Marie-Andrée Gamache, CEO of Pierre Fabre Medical Care, said: “The marketing authorization for BRAFTOVI by the Chinese health authorities is a key milestone. Greater China is a priority strategic country for Pierre Fabre Laboratories.”
BRAF mutations occur in around 3–5% of Chinese mCRC patients, with V600E being the most common. These patients typically face poor outcomes and limited treatment options.
Núria Perez-Cullell, Head of Medical & Patient Consumer Department, said: “This approval represents a significant advancement and is crucial for the patients in China with BRAFV600E-mutant mCRC facing this particularly unfavorable prognosis cancer.”
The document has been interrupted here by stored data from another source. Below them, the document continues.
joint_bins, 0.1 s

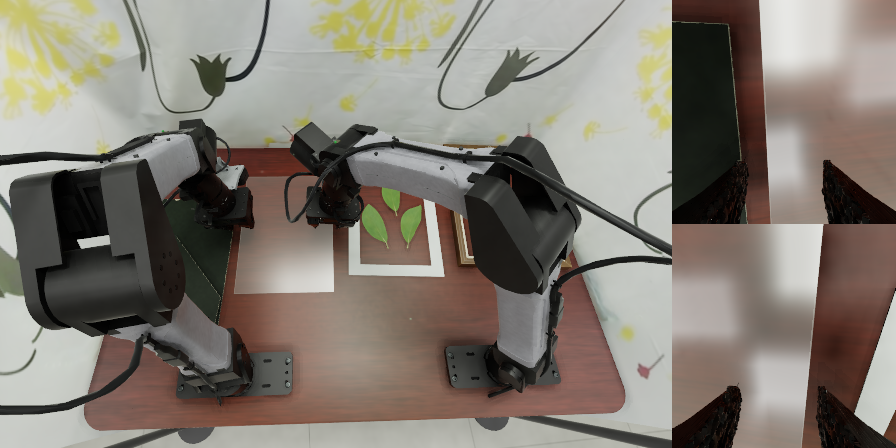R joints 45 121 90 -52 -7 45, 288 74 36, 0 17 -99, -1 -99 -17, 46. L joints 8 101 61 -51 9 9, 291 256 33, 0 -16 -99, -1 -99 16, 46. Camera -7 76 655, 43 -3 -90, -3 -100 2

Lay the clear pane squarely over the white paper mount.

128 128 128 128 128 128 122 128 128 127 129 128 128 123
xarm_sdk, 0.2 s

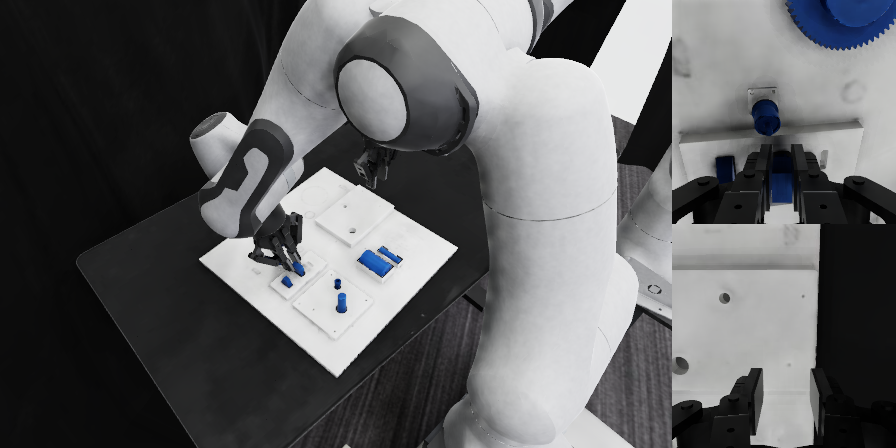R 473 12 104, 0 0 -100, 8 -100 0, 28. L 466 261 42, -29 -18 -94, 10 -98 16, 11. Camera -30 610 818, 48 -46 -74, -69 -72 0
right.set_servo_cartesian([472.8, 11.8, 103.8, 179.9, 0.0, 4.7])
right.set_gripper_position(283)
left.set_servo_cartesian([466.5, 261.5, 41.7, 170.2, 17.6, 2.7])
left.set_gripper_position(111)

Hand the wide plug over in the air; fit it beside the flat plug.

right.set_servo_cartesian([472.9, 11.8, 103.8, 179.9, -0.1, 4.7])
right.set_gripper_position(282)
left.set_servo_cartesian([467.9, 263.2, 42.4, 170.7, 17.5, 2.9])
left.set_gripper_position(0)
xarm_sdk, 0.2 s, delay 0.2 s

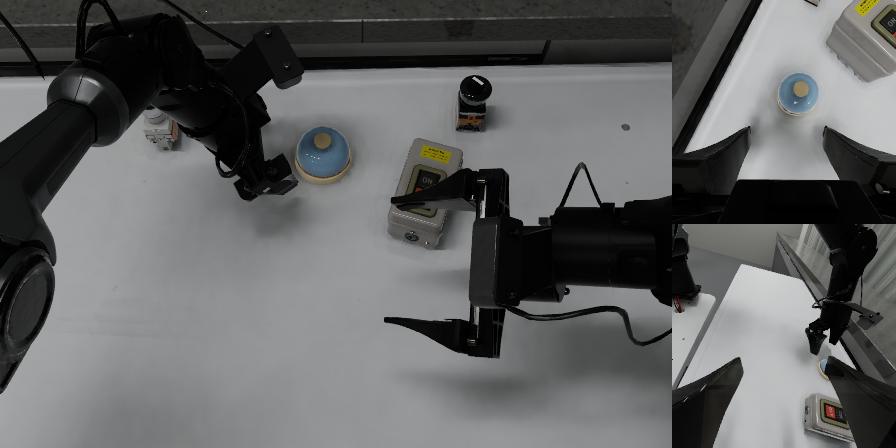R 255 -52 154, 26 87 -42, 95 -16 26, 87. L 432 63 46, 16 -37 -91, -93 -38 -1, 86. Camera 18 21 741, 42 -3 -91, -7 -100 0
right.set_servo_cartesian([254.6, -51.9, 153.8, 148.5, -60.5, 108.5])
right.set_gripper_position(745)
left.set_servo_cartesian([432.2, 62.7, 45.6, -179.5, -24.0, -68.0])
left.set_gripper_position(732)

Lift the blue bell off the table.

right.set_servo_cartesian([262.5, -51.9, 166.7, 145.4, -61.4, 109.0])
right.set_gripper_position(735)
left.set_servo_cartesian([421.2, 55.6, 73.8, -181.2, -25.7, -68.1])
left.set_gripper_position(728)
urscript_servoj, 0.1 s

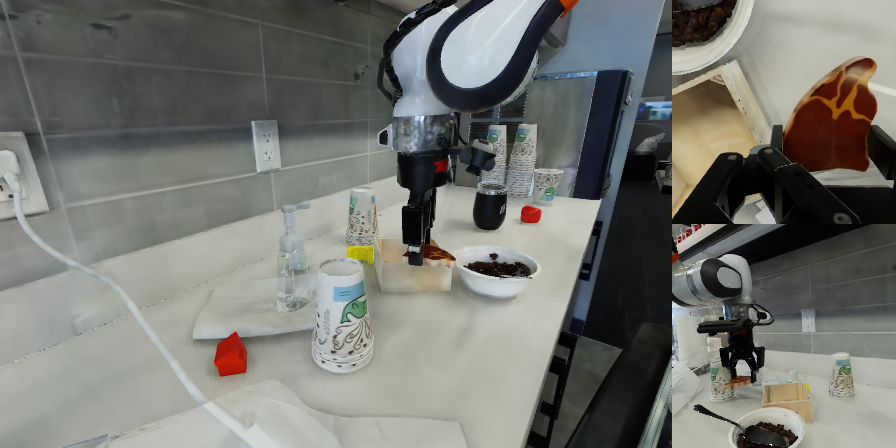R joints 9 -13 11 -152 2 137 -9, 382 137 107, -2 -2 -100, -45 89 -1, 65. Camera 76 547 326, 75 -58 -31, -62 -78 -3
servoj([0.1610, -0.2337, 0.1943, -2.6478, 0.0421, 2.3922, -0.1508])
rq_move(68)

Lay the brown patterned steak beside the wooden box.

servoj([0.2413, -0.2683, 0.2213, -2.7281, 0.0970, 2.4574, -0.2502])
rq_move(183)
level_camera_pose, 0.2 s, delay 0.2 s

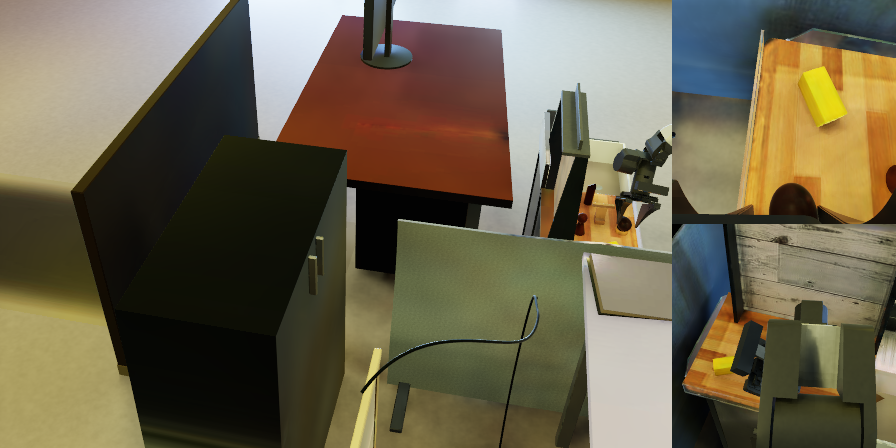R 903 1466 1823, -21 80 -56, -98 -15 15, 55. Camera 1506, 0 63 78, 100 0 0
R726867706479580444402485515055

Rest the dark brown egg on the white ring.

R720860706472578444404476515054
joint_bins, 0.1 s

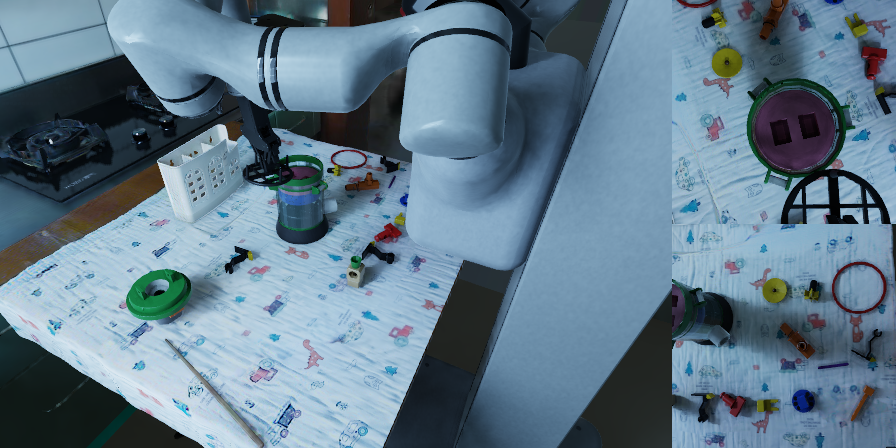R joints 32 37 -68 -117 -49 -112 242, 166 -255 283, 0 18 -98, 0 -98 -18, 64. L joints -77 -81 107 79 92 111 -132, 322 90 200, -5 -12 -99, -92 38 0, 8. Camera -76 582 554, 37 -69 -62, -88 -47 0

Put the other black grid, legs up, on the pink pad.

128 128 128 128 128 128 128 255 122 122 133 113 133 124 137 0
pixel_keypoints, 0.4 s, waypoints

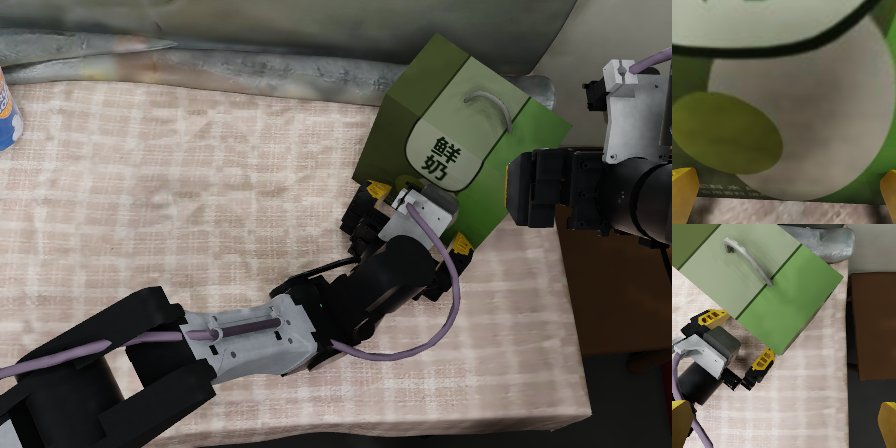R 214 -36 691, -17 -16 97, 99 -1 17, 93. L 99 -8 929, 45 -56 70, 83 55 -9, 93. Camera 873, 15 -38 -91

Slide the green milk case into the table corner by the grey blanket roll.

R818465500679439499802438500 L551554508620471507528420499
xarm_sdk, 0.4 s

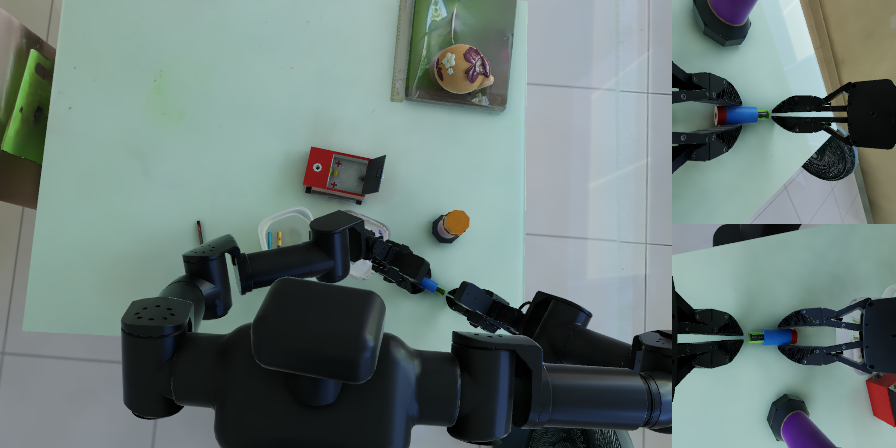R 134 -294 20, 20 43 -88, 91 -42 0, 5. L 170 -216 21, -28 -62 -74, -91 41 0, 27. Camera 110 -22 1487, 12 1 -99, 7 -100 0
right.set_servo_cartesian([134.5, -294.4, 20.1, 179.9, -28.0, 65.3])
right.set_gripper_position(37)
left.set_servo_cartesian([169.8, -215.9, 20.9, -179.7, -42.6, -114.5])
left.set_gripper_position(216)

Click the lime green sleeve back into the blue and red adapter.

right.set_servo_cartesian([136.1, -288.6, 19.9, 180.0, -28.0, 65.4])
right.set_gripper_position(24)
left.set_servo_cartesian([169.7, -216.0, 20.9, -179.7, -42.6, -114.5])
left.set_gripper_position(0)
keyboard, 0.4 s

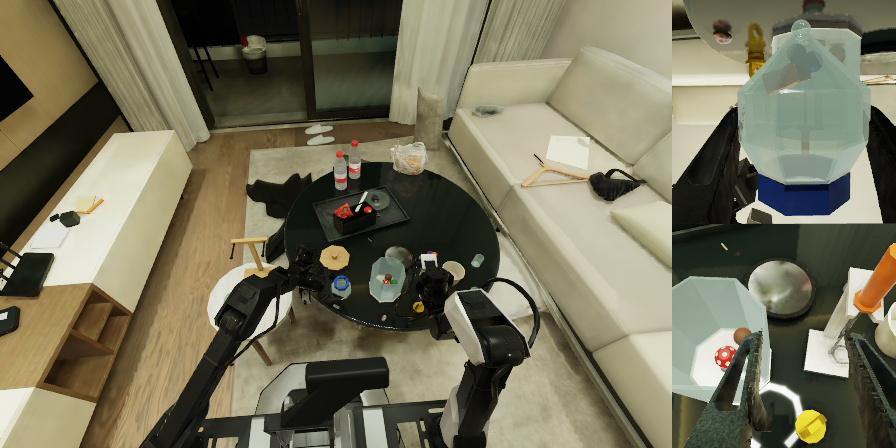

Mr Tian Wee NG, Managing Director for Pierre Fabre Medical Care in Hong Kong and China, added: “The combination of BRAFTOVI with cetuximab provides renewed hope for Chinese metastatic colorectal cancer patients with a BRAFV600E mutation, offering a targeted cancer treatment regimen.”
The approval marks a major step in expanding precision oncology in China and reflects Pierre Fabre’s commitment to improving access to innovative therapies for hard-to-treat cancers.